According to a new report from the House Select Committee on the Strategic 
Competition Between the United States and the Chinese Communist Party, 
DeepSeek secretly harvests American user data, censors information 
according to CCP directives, and was likely built using stolen U.S. 
technology—all while relying on semiconductor chips that should never have 
reached China in the first place.

“DeepSeek represents a profound threat to our nation’s security,” the 
report warns. “Although it presents itself as just another AI chatbot… 
closer inspection reveals that the app siphons data back to the People’s 
Republic of China (PRC), creates security vulnerabilities for its users, 
and relies on a model that covertly censors and manipulates information 
pursuant to Chinese law.”

To address this threat, the report recommends an expansion of export 
controls, stronger enforcement against Chinese AI platforms, and the 
creation of a federal whistleblower program to report violations. It also 
calls for heightened coordination among national security agencies to 
prevent China from achieving a “strategic surprise” in the AI race.

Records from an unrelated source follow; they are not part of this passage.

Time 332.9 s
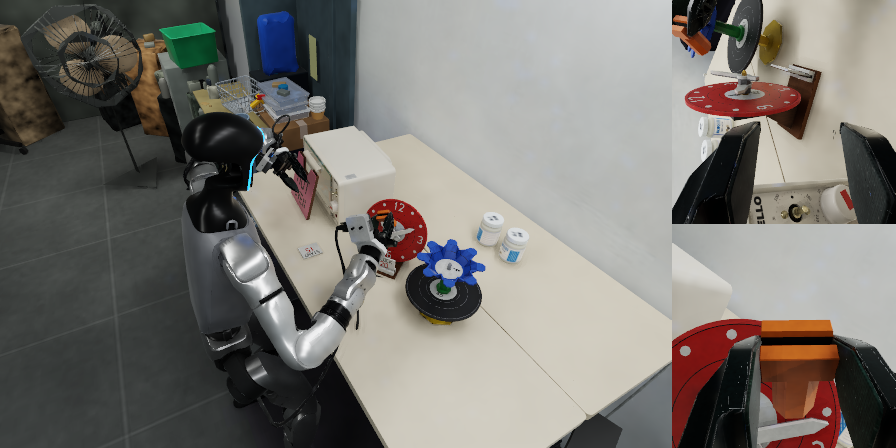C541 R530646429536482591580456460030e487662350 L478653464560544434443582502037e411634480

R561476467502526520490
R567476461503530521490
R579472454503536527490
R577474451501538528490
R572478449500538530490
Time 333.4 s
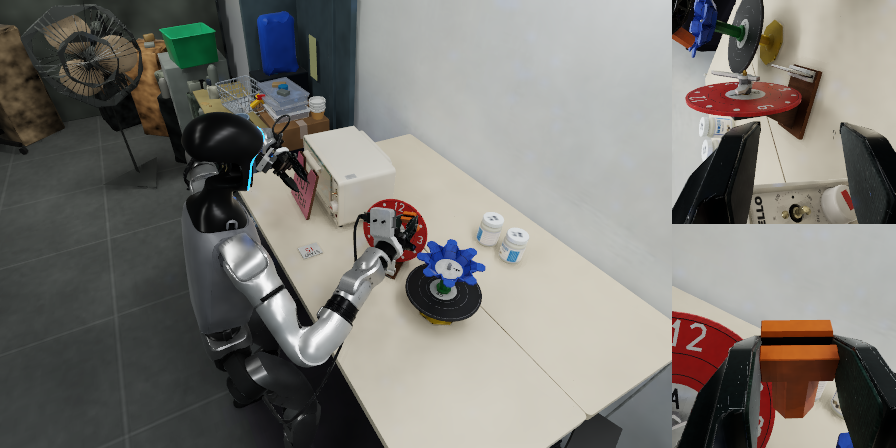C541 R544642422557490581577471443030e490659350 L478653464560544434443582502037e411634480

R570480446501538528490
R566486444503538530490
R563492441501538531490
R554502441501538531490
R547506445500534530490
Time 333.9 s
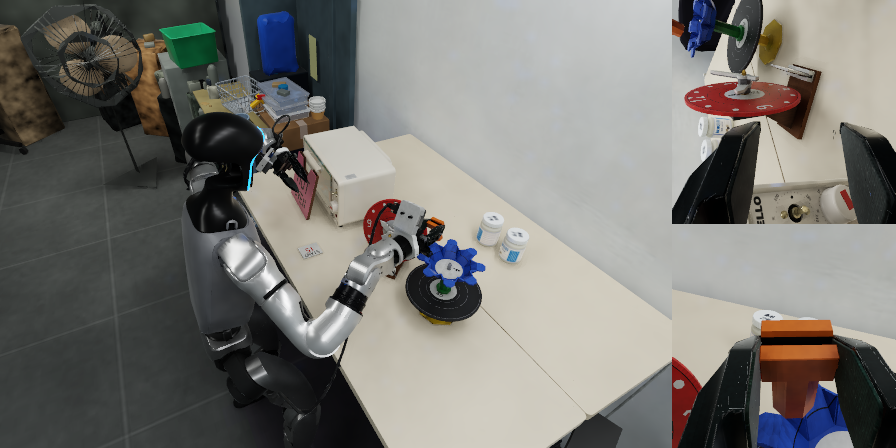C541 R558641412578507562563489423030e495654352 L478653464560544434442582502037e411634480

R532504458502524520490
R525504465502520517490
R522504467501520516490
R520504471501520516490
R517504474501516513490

How DeepSeek Works—and Why It’s Dangerous
The committee’s investigation found that DeepSeek transmits extensive data 
– including chat history, device details, and even user typing behavior – 
through back-end infrastructure connected to China Mobile, a state-owned 
telecom firm designated by the U.S. Department of Defense as a Chinese 
military asset. China Mobile has been banned from operating in the U.S. 
since 2019 due to fears that “unauthorized access to customer… data could 
create irreparable damage to U.S. national security.”

Cybersecurity analysts also discovered that DeepSeek sends user 
information with “no meaningful security measures,” raising serious 
concerns that the system was deliberately designed to make Americans’ data 
easily accessible to Chinese authorities.

Moreover, the AI model itself is manipulated to serve Beijing’s strategic 
interests. DeepSeek censored politically sensitive topics, including 
democracy, Taiwan, and human rights, in 85 percent of test cases. It 
doesn’t merely avoid controversial topics; it actively rewrites history 
and reinforces CCP talking points. “Beijing is not just censoring the 
internet at home. It is embedding its Great Firewall into platforms 
Americans use every day,” the report notes.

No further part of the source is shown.